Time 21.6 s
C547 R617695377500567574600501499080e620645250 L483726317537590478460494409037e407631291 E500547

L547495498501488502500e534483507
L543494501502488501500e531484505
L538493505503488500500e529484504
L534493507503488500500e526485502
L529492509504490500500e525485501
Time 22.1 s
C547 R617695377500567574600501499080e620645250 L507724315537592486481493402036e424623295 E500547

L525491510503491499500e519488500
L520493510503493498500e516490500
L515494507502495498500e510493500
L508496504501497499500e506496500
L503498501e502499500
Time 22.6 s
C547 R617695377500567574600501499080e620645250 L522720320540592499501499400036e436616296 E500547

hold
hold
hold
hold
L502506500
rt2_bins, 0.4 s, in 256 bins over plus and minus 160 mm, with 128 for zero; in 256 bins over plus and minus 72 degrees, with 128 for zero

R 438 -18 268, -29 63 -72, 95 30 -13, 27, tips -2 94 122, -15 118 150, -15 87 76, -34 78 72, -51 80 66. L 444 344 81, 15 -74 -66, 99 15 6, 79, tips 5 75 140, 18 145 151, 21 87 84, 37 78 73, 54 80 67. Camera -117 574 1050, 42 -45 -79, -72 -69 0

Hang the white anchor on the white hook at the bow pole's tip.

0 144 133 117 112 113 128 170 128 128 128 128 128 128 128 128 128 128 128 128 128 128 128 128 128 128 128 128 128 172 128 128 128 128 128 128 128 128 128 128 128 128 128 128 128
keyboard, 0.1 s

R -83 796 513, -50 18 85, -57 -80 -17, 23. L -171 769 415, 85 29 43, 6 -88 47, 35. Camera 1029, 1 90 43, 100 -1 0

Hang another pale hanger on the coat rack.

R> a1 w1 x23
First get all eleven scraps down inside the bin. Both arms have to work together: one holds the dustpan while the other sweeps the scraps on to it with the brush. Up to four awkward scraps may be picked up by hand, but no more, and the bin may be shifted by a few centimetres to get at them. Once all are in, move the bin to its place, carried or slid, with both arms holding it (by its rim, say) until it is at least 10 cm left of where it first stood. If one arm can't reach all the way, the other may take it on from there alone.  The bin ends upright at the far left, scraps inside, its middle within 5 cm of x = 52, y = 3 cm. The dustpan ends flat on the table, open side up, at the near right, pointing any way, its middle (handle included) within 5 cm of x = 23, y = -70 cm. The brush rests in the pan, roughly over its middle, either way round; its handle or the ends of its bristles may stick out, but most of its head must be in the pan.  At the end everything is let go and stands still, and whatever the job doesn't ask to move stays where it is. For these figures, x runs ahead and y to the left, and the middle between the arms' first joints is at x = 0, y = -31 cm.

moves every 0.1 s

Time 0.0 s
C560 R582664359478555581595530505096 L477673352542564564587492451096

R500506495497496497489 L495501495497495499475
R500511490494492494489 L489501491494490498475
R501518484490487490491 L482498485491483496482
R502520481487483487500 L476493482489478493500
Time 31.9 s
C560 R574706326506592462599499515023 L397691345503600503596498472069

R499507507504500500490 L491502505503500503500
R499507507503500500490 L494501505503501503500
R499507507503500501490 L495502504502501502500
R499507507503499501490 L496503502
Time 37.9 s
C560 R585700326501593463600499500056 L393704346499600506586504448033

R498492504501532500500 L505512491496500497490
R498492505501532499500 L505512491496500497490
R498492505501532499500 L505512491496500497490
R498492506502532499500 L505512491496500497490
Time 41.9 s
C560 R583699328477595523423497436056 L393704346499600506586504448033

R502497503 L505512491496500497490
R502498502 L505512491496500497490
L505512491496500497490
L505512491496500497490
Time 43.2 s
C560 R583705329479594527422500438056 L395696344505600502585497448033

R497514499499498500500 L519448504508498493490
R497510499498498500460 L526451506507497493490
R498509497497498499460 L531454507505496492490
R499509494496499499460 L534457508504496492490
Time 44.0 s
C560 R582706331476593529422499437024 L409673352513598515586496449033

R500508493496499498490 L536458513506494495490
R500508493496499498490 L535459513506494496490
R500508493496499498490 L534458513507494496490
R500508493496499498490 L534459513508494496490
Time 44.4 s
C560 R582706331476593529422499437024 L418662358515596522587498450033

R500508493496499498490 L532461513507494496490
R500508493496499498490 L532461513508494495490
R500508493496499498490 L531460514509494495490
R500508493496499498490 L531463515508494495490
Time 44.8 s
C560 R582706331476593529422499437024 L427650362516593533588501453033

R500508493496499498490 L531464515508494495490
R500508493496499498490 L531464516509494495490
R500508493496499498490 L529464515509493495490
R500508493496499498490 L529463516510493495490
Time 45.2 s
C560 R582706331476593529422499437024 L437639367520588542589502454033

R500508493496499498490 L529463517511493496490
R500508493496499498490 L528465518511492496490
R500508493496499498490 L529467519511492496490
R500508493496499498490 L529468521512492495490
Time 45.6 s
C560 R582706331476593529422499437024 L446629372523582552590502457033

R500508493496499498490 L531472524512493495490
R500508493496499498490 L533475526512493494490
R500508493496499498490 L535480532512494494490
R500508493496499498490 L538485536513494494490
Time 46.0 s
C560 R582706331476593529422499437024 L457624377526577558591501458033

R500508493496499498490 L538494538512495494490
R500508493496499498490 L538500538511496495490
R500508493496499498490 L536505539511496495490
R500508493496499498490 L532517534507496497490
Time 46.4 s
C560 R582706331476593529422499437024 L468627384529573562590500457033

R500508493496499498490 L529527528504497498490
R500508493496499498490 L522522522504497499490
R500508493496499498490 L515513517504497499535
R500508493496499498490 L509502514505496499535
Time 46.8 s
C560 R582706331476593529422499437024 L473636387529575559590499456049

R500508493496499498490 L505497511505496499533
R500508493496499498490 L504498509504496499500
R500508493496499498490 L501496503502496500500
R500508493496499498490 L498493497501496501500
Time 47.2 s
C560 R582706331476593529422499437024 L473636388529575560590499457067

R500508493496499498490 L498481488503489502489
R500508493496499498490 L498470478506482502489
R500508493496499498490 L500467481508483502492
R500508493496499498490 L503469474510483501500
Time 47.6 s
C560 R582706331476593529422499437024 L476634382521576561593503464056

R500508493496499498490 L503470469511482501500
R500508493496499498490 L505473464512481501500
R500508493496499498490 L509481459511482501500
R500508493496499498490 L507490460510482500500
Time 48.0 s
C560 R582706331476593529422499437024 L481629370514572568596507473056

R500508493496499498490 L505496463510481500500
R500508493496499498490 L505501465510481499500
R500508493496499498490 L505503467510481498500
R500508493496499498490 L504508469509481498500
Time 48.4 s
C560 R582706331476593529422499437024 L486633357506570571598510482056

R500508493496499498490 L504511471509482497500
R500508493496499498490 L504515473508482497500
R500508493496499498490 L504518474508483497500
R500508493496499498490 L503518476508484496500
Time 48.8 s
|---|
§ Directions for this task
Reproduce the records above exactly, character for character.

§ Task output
Time 21.6 s
C547 R617695377500567574600501499080e620645250 L483726317537590478460494409037e407631291 E500547

L547495498501488502500e534483507
L543494501502488501500e531484505
L538493505503488500500e529484504
L534493507503488500500e526485502
L529492509504490500500e525485501
Time 22.1 s
C547 R617695377500567574600501499080e620645250 L507724315537592486481493402036e424623295 E500547

L525491510503491499500e519488500
L520493510503493498500e516490500
L515494507502495498500e510493500
L508496504501497499500e506496500
L503498501e502499500
Time 22.6 s
C547 R617695377500567574600501499080e620645250 L522720320540592499501499400036e436616296 E500547

hold
hold
hold
hold
L502506500
rt2_bins, 0.4 s, in 256 bins over plus and minus 160 mm, with 128 for zero; in 256 bins over plus and minus 72 degrees, with 128 for zero

R 438 -18 268, -29 63 -72, 95 30 -13, 27, tips -2 94 122, -15 118 150, -15 87 76, -34 78 72, -51 80 66. L 444 344 81, 15 -74 -66, 99 15 6, 79, tips 5 75 140, 18 145 151, 21 87 84, 37 78 73, 54 80 67. Camera -117 574 1050, 42 -45 -79, -72 -69 0

Hang the white anchor on the white hook at the bow pole's tip.

0 144 133 117 112 113 128 170 128 128 128 128 128 128 128 128 128 128 128 128 128 128 128 128 128 128 128 128 128 172 128 128 128 128 128 128 128 128 128 128 128 128 128 128 128
keyboard, 0.1 s

R -83 796 513, -50 18 85, -57 -80 -17, 23. L -171 769 415, 85 29 43, 6 -88 47, 35. Camera 1029, 1 90 43, 100 -1 0

Hang another pale hanger on the coat rack.

R> a1 w1 x23
First get all eleven scraps down inside the bin. Both arms have to work together: one holds the dustpan while the other sweeps the scraps on to it with the brush. Up to four awkward scraps may be picked up by hand, but no more, and the bin may be shifted by a few centimetres to get at them. Once all are in, move the bin to its place, carried or slid, with both arms holding it (by its rim, say) until it is at least 10 cm left of where it first stood. If one arm can't reach all the way, the other may take it on from there alone.  The bin ends upright at the far left, scraps inside, its middle within 5 cm of x = 52, y = 3 cm. The dustpan ends flat on the table, open side up, at the near right, pointing any way, its middle (handle included) within 5 cm of x = 23, y = -70 cm. The brush rests in the pan, roughly over its middle, either way round; its handle or the ends of its bristles may stick out, but most of its head must be in the pan.  At the end everything is let go and stands still, and whatever the job doesn't ask to move stays where it is. For these figures, x runs ahead and y to the left, and the middle between the arms' first joints is at x = 0, y = -31 cm.

moves every 0.1 s

Time 0.0 s
C560 R582664359478555581595530505096 L477673352542564564587492451096

R500506495497496497489 L495501495497495499475
R500511490494492494489 L489501491494490498475
R501518484490487490491 L482498485491483496482
R502520481487483487500 L476493482489478493500
Time 31.9 s
C560 R574706326506592462599499515023 L397691345503600503596498472069

R499507507504500500490 L491502505503500503500
R499507507503500500490 L494501505503501503500
R499507507503500501490 L495502504502501502500
R499507507503499501490 L496503502
Time 37.9 s
C560 R585700326501593463600499500056 L393704346499600506586504448033

R498492504501532500500 L505512491496500497490
R498492505501532499500 L505512491496500497490
R498492505501532499500 L505512491496500497490
R498492506502532499500 L505512491496500497490
Time 41.9 s
C560 R583699328477595523423497436056 L393704346499600506586504448033

R502497503 L505512491496500497490
R502498502 L505512491496500497490
L505512491496500497490
L505512491496500497490
Time 43.2 s
C560 R583705329479594527422500438056 L395696344505600502585497448033

R497514499499498500500 L519448504508498493490
R497510499498498500460 L526451506507497493490
R498509497497498499460 L531454507505496492490
R499509494496499499460 L534457508504496492490
Time 44.0 s
C560 R582706331476593529422499437024 L409673352513598515586496449033

R500508493496499498490 L536458513506494495490
R500508493496499498490 L535459513506494496490
R500508493496499498490 L534458513507494496490
R500508493496499498490 L534459513508494496490
Time 44.4 s
C560 R582706331476593529422499437024 L418662358515596522587498450033

R500508493496499498490 L532461513507494496490
R500508493496499498490 L532461513508494495490
R500508493496499498490 L531460514509494495490
R500508493496499498490 L531463515508494495490
Time 44.8 s
C560 R582706331476593529422499437024 L427650362516593533588501453033

R500508493496499498490 L531464515508494495490
R500508493496499498490 L531464516509494495490
R500508493496499498490 L529464515509493495490
R500508493496499498490 L529463516510493495490
Time 45.2 s
C560 R582706331476593529422499437024 L437639367520588542589502454033

R500508493496499498490 L529463517511493496490
R500508493496499498490 L528465518511492496490
R500508493496499498490 L529467519511492496490
R500508493496499498490 L529468521512492495490
Time 45.6 s
C560 R582706331476593529422499437024 L446629372523582552590502457033

R500508493496499498490 L531472524512493495490
R500508493496499498490 L533475526512493494490
R500508493496499498490 L535480532512494494490
R500508493496499498490 L538485536513494494490
Time 46.0 s
C560 R582706331476593529422499437024 L457624377526577558591501458033

R500508493496499498490 L538494538512495494490
R500508493496499498490 L538500538511496495490
R500508493496499498490 L536505539511496495490
R500508493496499498490 L532517534507496497490
Time 46.4 s
C560 R582706331476593529422499437024 L468627384529573562590500457033

R500508493496499498490 L529527528504497498490
R500508493496499498490 L522522522504497499490
R500508493496499498490 L515513517504497499535
R500508493496499498490 L509502514505496499535
Time 46.8 s
C560 R582706331476593529422499437024 L473636387529575559590499456049

R500508493496499498490 L505497511505496499533
R500508493496499498490 L504498509504496499500
R500508493496499498490 L501496503502496500500
R500508493496499498490 L498493497501496501500
Time 47.2 s
C560 R582706331476593529422499437024 L473636388529575560590499457067

R500508493496499498490 L498481488503489502489
R500508493496499498490 L498470478506482502489
R500508493496499498490 L500467481508483502492
R500508493496499498490 L503469474510483501500
Time 47.6 s
C560 R582706331476593529422499437024 L476634382521576561593503464056

R500508493496499498490 L503470469511482501500
R500508493496499498490 L505473464512481501500
R500508493496499498490 L509481459511482501500
R500508493496499498490 L507490460510482500500
Time 48.0 s
C560 R582706331476593529422499437024 L481629370514572568596507473056

R500508493496499498490 L505496463510481500500
R500508493496499498490 L505501465510481499500
R500508493496499498490 L505503467510481498500
R500508493496499498490 L504508469509481498500
Time 48.4 s
C560 R582706331476593529422499437024 L486633357506570571598510482056

R500508493496499498490 L504511471509482497500
R500508493496499498490 L504515473508482497500
R500508493496499498490 L504518474508483497500
R500508493496499498490 L503518476508484496500
Time 48.8 s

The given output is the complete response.